DESIGN: A validated survey instrument, the Gastroesophageal Reflux Disease--Health-Related Quality-of-Life scale (GERD-HRQL) was mailed to all patients who underwent LNF from 1997-2006. Additional information was obtained regarding re-intervention, satisfaction, and medication use.
SETTING: Tertiary care referral center.
PATIENTS: 412 consecutive patients who underwent either primary LNF or laparoscopic re-do fundoplications (re-do LNF) by a single surgeon from 1997-2006.
MAIN OUTCOME MEASURES: GERD-HRQL score, re-operation rate, antisecretory medication usage.
RESULTS: A 46% response rate (188/412) was obtained. Median follow-up was 60 months (range 4-75 months). Mean GERD-HRQL score was 5.25 +/- 7.67 (scale range 0-45 with 0 representing no symptoms). 72% of patients were “satisfied” with the long-term result of surgery. 87% of patients stated they would have the surgery again. 44% of patients took antireflux medications at some point following surgery. Half of those on medication had no diagnostic testing to document the recurrence of GERD. Only three patients (2%) undergoing primary LNF required re-operation. Patients undergoing re-do LNF had higher GERD-HRQL scores (mean 13.6 +/- 10.8), lower satisfaction (43%) and greater probability of requiring antisecretory medication (71%).

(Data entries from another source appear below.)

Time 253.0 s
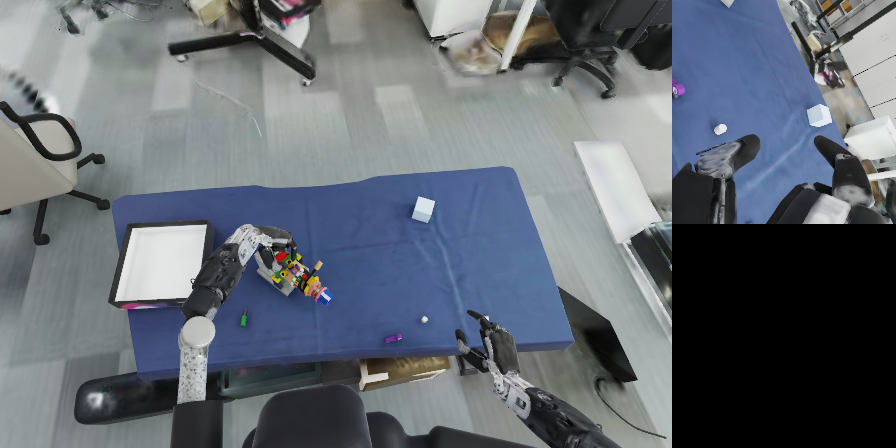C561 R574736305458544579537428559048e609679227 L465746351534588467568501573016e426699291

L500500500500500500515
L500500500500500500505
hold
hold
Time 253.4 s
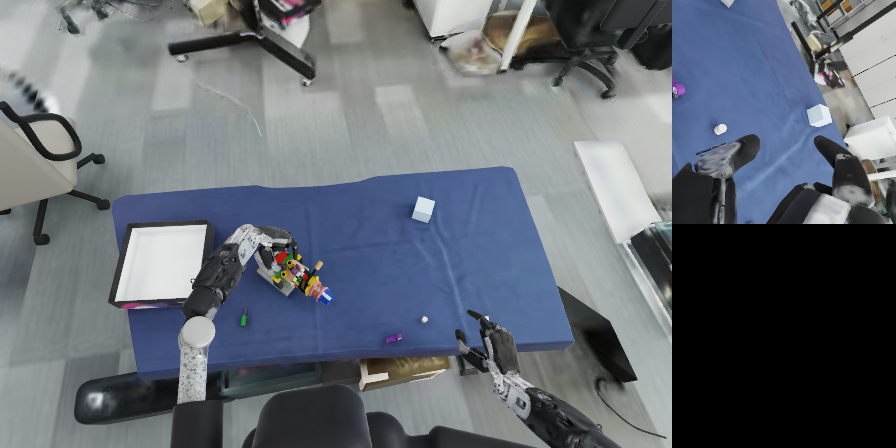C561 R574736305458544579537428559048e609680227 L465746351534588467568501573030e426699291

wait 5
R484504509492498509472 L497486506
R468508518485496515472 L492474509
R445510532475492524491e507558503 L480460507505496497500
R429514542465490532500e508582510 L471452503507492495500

CONCLUSIONS: This is the largest reported series of LNF from New England with long-term follow up. Contrary to reports in the medical literature, our results demonstrate that patients undergoing primary LNF by an experienced surgical team have near normal GERD-HRQL scores at long-term follow up, low re-operation rates, and are satisfied with their decision to undergo surgery. The results following re-do LNF are not as good, highlighting the importance of patient selection and proper surgical technique when performing primary LNF.